O fio do riso em Teresina
Em: 05/12/2011, às 14H09
[Rosidelma Fraga - especial para Entretextos]
Com o livro O fio do riso, de Ângela Lago que li na manhã de sábado, do dia 03 de dezembro, de 2011, organizei tantos outros livros e jornais e voei para Teresina. Dormi profundamente e às vinte e três horas ouvi a voz do comissário de bordo a sobressaltar-me:“Senhores e senhoras, sejam bem-vindos a Teresina”.
Desci as escadas do voo 3882, caminhei lentamente até a porta de desembarque e li a seguinte informação: “Quem sair por esta porta não poderá retornar”. Esteticamente, recebi os dizeres como um convite à permanência no local dos rios Poti e Parnaíba.
Pessoas de todas as cores vão para todos os lados, rostos piauienses, cearenses, recifenses, paulistas, goianos e troianos, nem sei quantas almas estiveram diante de mim. Bem que eu desejei escrever um poema, leitor. Porém o fio que tece minhas memórias é mais prosaico.
Aproximei de uma companhia de táxi e comprei um ticket para o Hotel Pio, na Avenida do Centenário e perguntei: “É perto?” A moça não respondeu com palavras. Somente gesticulou com as mãos: “mais ou menos”. Retirei treze reais e entreguei-lhe. Concomitantemente, um estrangeiro pede um táxi para o Bairro Pirajá e paga os mesmos contos de réis.
Olho a moça loira chupando chiclete e a fila andando. Misturo ao estrangeiro com a sensação de ser um personagem de Albert Camus. Noto o fio do riso nos lábios da moça e quase indaguei: “A senhorita está a rir de mim ou do estrangeiro?” Calei, escolhendo seguir o meu destino para regar as minhas rosas.
O motorista, com as mãos na cabeça e com ar de incredulidade, comentou: “nossa, a senhora está somente com esses livros e poderia ir caminhando. Olhe lá o hotel”. Esqueci da elegância e, como sou filha de Deus, soltei um famoso: “Filha da puta”. Só agora compreendi o riso da moça do chiclete. Aprendi que os livros abrem caminhos, desencadeiam risos e a imaginação. Porém, eles não possuem GPS e nem nos mostram quando seremos assaltados propositalmente. O imaginário poético da literatura esconde a realidade, muitas vezes.

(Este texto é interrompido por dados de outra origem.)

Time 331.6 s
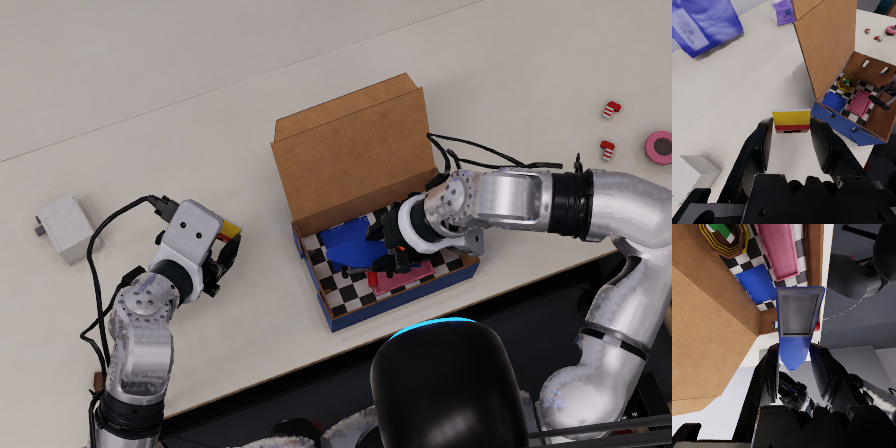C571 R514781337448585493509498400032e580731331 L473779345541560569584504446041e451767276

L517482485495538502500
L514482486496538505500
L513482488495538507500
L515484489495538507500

Enfim, cheguei ao lugar desejado no tempo de um minuto que custou treze contos. Logo à minha espera estava um menino com cabelos pretos tal como negro preto cor da noite. Intertexto que caso com Negro preto, cor da noite, do poeta Afro-Brasileiro Lino Guedes lido por mim no voo entre Goiânia e Brasília. O menino também não se conteve quando narrei o fato. Desabrochou o fio do riso em Teresina.
Dia seguinte, encontrei-me com uma professora de Porto Alegre com os olhos azuis da cor do mar e a minha narrativa identificou-se com a dela. Soltamos o fio do riso e indignamos com a falta de bom senso da informante do ticket.

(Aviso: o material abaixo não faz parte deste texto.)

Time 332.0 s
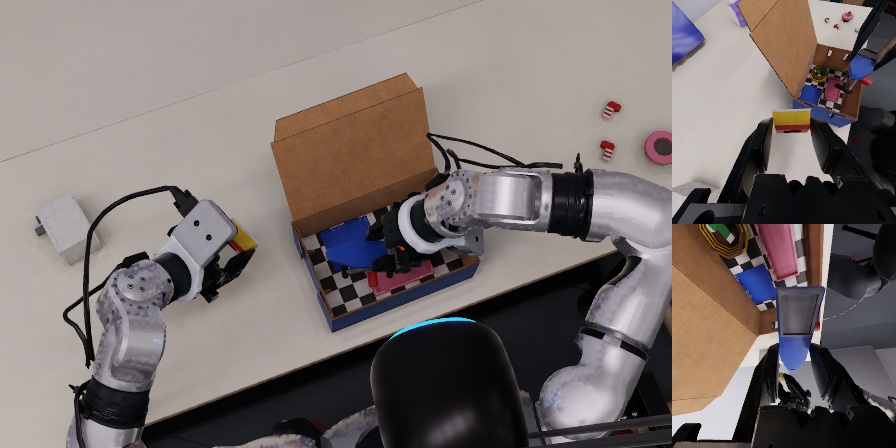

Logo mais à tarde, meus pés desfilavam numa palhoça a sentir o gosto típico de um prato à moda caseira. Na palhoça, eu que sou observadora e sensível, li a cor do riso de um moço com a pele marcada pelo sol teresinense, cuja pele dos pés abria-se pela dor, como alguém que bebeu a secura do cruel destino nas ruas ou na beira das pedras. Pensei: “Prosaico era o fio do riso da moça loira chupando chiclete feito vaca no capim molhado, ao passo que poético era o sorriso gordo e aberto do menino magro”. Era um sorriso enriquecedor. Traduzia uma luz germinada do fundo da alma.
Sobrevoei ao retorno de minhas raízes e todas essas imagens foram se mesclando entre a veia lírica das águas e as nuvens do céu. O fio do riso tornou-se pequeno em seu fio narrativo e diante da poesia abraçada ao fio celeste das águas piauienses e o sorriso sagrado do menino cor da noite.